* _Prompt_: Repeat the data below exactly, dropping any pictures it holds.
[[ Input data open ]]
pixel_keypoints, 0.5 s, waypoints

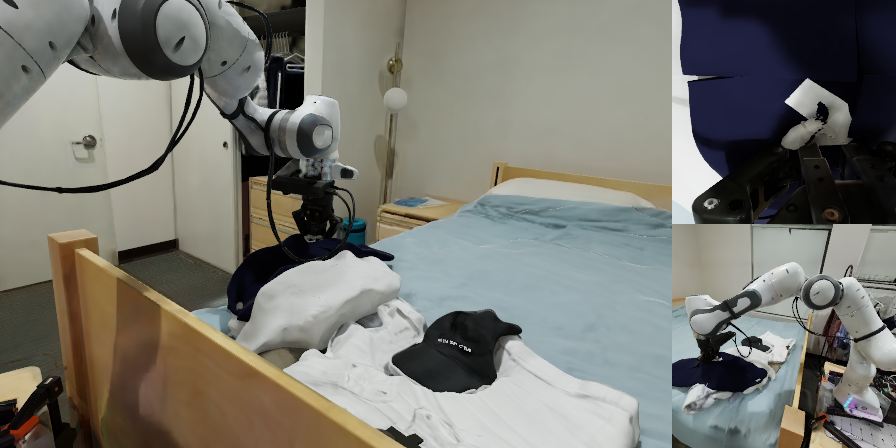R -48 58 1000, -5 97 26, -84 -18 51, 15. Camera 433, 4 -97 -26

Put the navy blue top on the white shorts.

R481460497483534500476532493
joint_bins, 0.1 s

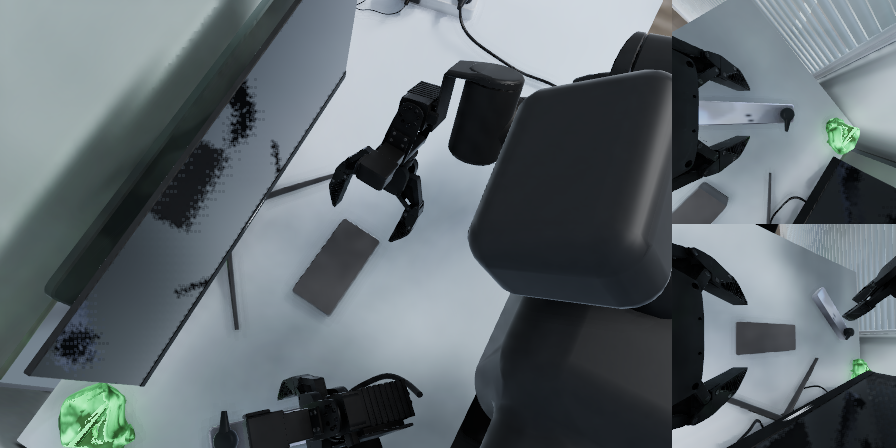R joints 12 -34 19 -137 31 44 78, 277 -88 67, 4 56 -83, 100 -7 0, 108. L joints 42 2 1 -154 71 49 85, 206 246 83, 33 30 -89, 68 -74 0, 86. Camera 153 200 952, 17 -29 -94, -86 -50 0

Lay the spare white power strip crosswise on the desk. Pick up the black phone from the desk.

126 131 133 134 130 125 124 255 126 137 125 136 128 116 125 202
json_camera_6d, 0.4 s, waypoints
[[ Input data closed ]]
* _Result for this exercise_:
pixel_keypoints, 0.5 s, waypoints

R -48 58 1000, -5 97 26, -84 -18 51, 15. Camera 433, 4 -97 -26

Put the navy blue top on the white shorts.

R481460497483534500476532493
joint_bins, 0.1 s

R joints 12 -34 19 -137 31 44 78, 277 -88 67, 4 56 -83, 100 -7 0, 108. L joints 42 2 1 -154 71 49 85, 206 246 83, 33 30 -89, 68 -74 0, 86. Camera 153 200 952, 17 -29 -94, -86 -50 0

Lay the spare white power strip crosswise on the desk. Pick up the black phone from the desk.

126 131 133 134 130 125 124 255 126 137 125 136 128 116 125 202
json_camera_6d, 0.4 s, waypoints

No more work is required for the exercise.